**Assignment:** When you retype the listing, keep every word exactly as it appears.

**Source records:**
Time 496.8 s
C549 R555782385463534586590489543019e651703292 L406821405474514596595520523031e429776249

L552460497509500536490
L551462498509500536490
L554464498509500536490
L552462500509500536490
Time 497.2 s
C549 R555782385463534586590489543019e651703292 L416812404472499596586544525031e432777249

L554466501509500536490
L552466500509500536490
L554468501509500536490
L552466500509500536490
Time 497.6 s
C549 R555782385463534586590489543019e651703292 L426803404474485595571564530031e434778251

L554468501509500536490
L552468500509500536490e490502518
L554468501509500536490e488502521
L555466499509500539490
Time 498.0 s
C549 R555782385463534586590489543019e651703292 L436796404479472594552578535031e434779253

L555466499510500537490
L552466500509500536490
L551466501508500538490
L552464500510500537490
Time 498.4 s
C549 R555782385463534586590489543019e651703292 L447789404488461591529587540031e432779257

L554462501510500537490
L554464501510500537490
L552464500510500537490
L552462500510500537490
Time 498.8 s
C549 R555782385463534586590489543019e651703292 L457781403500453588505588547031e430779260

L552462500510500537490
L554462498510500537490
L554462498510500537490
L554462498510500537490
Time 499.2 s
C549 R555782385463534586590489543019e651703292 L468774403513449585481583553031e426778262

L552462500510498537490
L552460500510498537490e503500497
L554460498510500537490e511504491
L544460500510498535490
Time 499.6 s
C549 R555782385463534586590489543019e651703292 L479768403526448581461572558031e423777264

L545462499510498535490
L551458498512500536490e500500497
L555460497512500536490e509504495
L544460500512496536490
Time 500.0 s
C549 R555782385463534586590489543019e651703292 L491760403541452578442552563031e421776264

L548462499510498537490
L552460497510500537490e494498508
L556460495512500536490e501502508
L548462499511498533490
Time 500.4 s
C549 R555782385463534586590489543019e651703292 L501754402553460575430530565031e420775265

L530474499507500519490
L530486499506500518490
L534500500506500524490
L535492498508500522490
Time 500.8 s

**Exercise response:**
Time 496.8 s
C549 R555782385463534586590489543019e651703292 L406821405474514596595520523031e429776249

L552460497509500536490
L551462498509500536490
L554464498509500536490
L552462500509500536490
Time 497.2 s
C549 R555782385463534586590489543019e651703292 L416812404472499596586544525031e432777249

L554466501509500536490
L552466500509500536490
L554468501509500536490
L552466500509500536490
Time 497.6 s
C549 R555782385463534586590489543019e651703292 L426803404474485595571564530031e434778251

L554468501509500536490
L552468500509500536490e490502518
L554468501509500536490e488502521
L555466499509500539490
Time 498.0 s
C549 R555782385463534586590489543019e651703292 L436796404479472594552578535031e434779253

L555466499510500537490
L552466500509500536490
L551466501508500538490
L552464500510500537490
Time 498.4 s
C549 R555782385463534586590489543019e651703292 L447789404488461591529587540031e432779257

L554462501510500537490
L554464501510500537490
L552464500510500537490
L552462500510500537490
Time 498.8 s
C549 R555782385463534586590489543019e651703292 L457781403500453588505588547031e430779260

L552462500510500537490
L554462498510500537490
L554462498510500537490
L554462498510500537490
Time 499.2 s
C549 R555782385463534586590489543019e651703292 L468774403513449585481583553031e426778262

L552462500510498537490
L552460500510498537490e503500497
L554460498510500537490e511504491
L544460500510498535490
Time 499.6 s
C549 R555782385463534586590489543019e651703292 L479768403526448581461572558031e423777264

L545462499510498535490
L551458498512500536490e500500497
L555460497512500536490e509504495
L544460500512496536490
Time 500.0 s
C549 R555782385463534586590489543019e651703292 L491760403541452578442552563031e421776264

L548462499510498537490
L552460497510500537490e494498508
L556460495512500536490e501502508
L548462499511498533490
Time 500.4 s
C549 R555782385463534586590489543019e651703292 L501754402553460575430530565031e420775265

L530474499507500519490
L530486499506500518490
L534500500506500524490
L535492498508500522490
Time 500.8 s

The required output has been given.